“Ci penso io, tu non hai esperienza”
“Non sei capace, fai fare a me”
“Cosa vuoi capire tu, lascia fare a me”
“Si ma devi spingere con un pò di forza… Cosa credi di fare così?”
“Non spingi bene. Dobbiamo fare il Cesareo”
“Hai fatto l’epidurale? E’ troppo comodo così!”
“Adesso facciamo un taglietto, così nasce in fretta questo bimbo!”
“Il tuo seno è piccolo, non hai latte”
“Il bambino piange, lo fai soffrire… Dai l’artificiale!”
“Riprendi a lavorare presto? Povero tuo figlio…”
“Non lo allatti? Essi che lo fanno tutte…”
“Il tuo latte è acqua!”
“Lo allatti ancora? Non vedi che ti diventa viziato?”
Le parole sono armi. Utilizzate in modo indebito possono “uccidere” la fiducia di una madre nelle proprie capacità.
Prima di sputare sentenze facciamo un passo indietro e consideriamo il quadro generale.
Consideriamo l’amore che quella donna prova nei confronti del suo piccolo.
Guardiamo le sue occhiaie, la sua preoccupazione, la sua fragilità e la sua potenza.
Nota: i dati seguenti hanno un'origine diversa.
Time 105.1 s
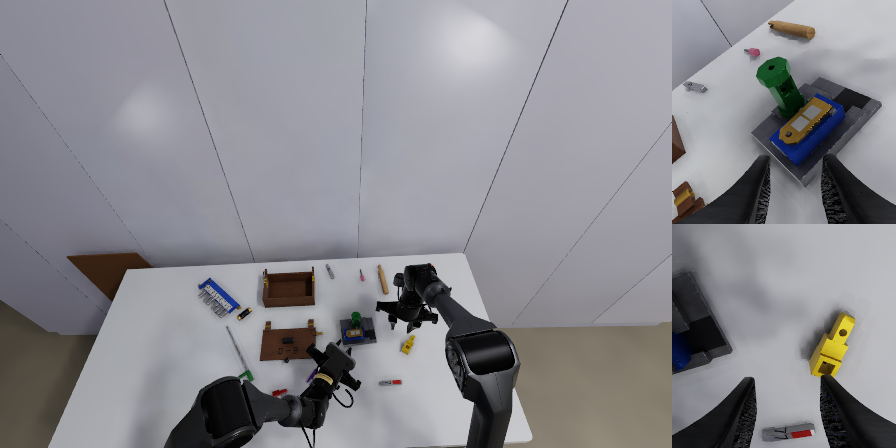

E poi parliamo… Sicuramente diremo qualcosa di più sensato.
Questo ragionamento è per le amiche, per le sorelle, per le madri e le suocere.
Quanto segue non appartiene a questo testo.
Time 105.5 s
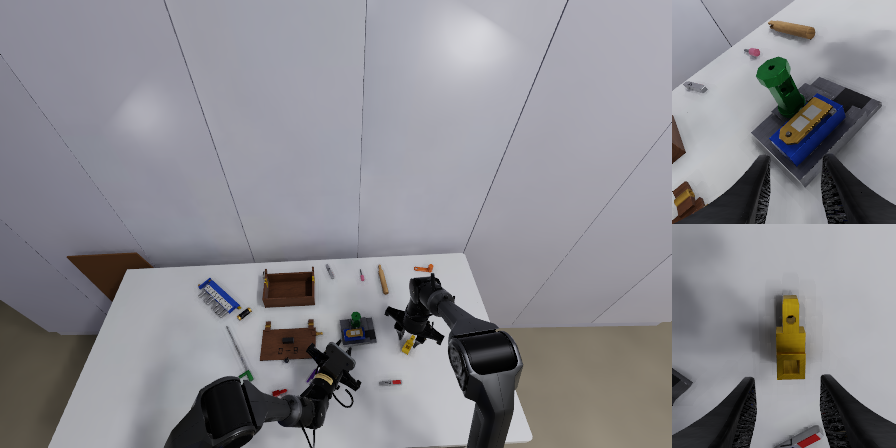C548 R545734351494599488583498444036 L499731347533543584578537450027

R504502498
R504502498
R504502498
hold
Mi spiace dirlo, ma questo ragionamento è rivolto soprattutto agli operatori sanitari, ostetriche in prima fila, che troppo spesso non curano la loro comunicazione.
In ogni donna c’è una bambina che ha bisogno di ascolto e comprensione, non maltrattiamola, non facciamola sentire sola e sbagliata.
Basta Poco.
Lo dico con tutto il cuore: fa male sentire raccontare queste storie di violenza verbale.